Galilée devant le Saint Office (peinture de Joseph-Nicolas Robert-Fleury)

Le philosophe grec Aristote ainsi que le Vatican considéraient que le soleil était une sphère parfaite et sans tache. Les étoiles mêmes étaient vues comme des divinités, contribuant à l'expansion de l'astrologie. Des partisans de l'Eglise soutenaient que les taches solaires observées devaient être des satellites du soleil et non des « imperfections » en sa surface. Galilée déclara que non seulement il y avait des taches solaires à la surface du soleil mais qu'elles changeaient de forme et qu'elles naissaient et se dissolvaient sur cette sphère. Cela ne pouvait conduire qu'à une seule conclusion : le soleil n'était pas une sphère parfaite.

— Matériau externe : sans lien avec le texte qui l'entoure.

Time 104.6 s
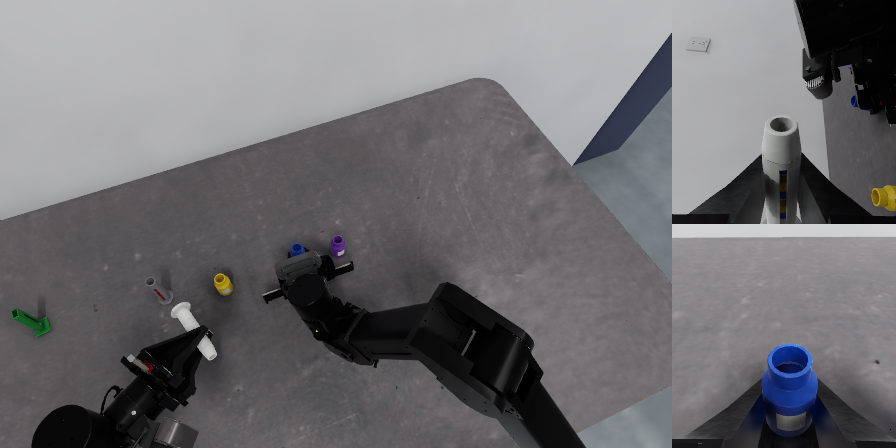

La popularité de Galilée et une académie de science, nouvellement établie à Rome, garantirent la poursuite de la publication de ses travaux et représentèrent une certaine protection contre l'Eglise et d'autres ennemis professionnels. Néanmoins la question des taches solaires fut l'étincelle qui provoqua une attaque ouverte de l'Eglise contre Galilée.

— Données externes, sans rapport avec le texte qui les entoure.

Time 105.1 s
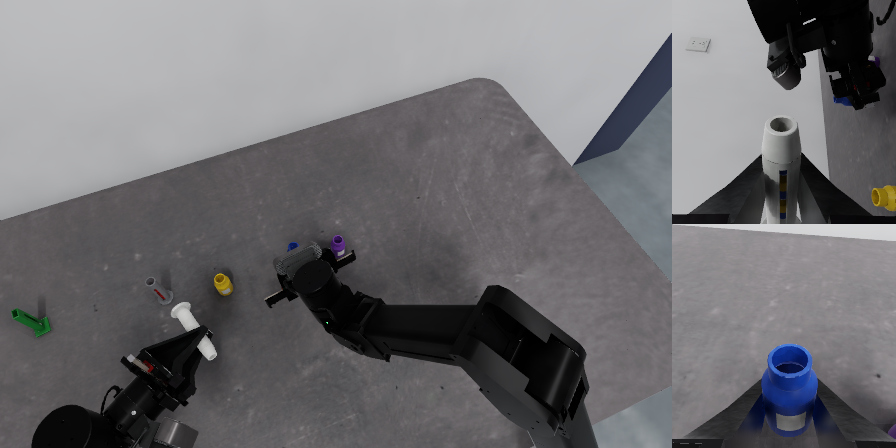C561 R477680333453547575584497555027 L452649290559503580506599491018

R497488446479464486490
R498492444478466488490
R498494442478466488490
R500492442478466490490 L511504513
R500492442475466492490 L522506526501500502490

La manière dont ce débat se déroula n'est qu'un exemple de la manière dont l'Eglise et ses membres utilisèrent la bible pour diffamer les scientifiques comme Galilée. Galilée quant à lui croyait que rien de ce qu'il avait découvert n'était en aucune manière en conflit avec les Ecritures et il cita un historien ecclésiastique, le cardinal Baronius (1538-1607) qui avait dit: « L'Esprit Saint voulait nous enseigner comment aller au cieux, et non comment les cieux sont faits. » Cette riposte fine ne le sauva pas. Comme nous le fait remarquer Whitehouse:

« Dans son conservatisme inné, le cardinal Bellarmine considérait l'univers copernicien comme une menace à l'ordre social. Pour lui et pour la plupart des échelons supérieurs de l'Eglise, la science de la matière était au-delà de l'entendement humain, et dans bien des cas de leur intérêt. Ils se préoccupaient davantage de l'administration et de la préservation du pouvoir papal que de l'exactitude des faits concernant l'astronomie. »

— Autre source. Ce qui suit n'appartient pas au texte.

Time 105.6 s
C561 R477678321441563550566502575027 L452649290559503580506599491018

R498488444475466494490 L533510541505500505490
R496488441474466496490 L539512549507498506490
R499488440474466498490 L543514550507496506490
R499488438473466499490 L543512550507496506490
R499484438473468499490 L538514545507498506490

Finalement, Galilée se vit signifier par Bellarmine et le chef de l'Inquisition, le cardinal Agostino Oreggi, que les idées de Copernic étaient erronées et qu'il ne devait pas les soutenir. De plus on lui ordonna de ne pas enseigner ni défendre, de quelque manière que ce soit, la théorie copernicienne, ni dans ses écrits, ni oralement.

Après la mort de Bellarmine et du pape Paul V, Galilée nourrissait de grands espoirs de voir le nouveau pape Urbain VIII, son ancien ami Maffeo Barberini, une fois élu pape, se révéler bien meilleur que ses prédécesseurs. C'était une illusion. Il fut convoqué devant une Inquisition plus hostile encore que la première fois.

Si Whitehouse spécule que pour Barberini, devenir pape « lui était monté à la tête », la vérité plus fondamentale, comme il l'avait précédemment observée, est que la hiérarchie de l'Eglise dans son ensemble considérait « l'univers copernicien comme une menace à l'ordre social. » Le pape, nonobstant ses origines individuelles, était tenu, de par sa place dans la société médiévale, de défendre le statu quo.

Les reproductions, dans le livre de Whitehouse, de peintures et d'illustrations représentant des autodafés, des exécutions sur le bûcher pour hérésie et des humiliations subies par des milliers de personnes aux mains de l'Inquisition, renforcent cet argument. 

Génie de la Renaissance décrit comment la défense du système copernicien par Galilée, puis les découvertes ultérieures de Kepler, René Descartes et Isaac Newton ont non seulement établi les débuts de la physique mais ont aussi conduit à des avancées de la science qui ont eu pour conséquence le programme spatial moderne, dont la sonde spatiale portant le nom de Galilée et le télescope spatial Hubble, le progrès technologique le plus extraordinaire et dont Galilée est le pionnier.

Whitehouse résume la révolution galiléenne en dressant un portrait très humain de l'homme, de l'histoire de son époque et du rôle indispensable de Galilée dans l'avancement et la popularisation de la science pour l'humanité.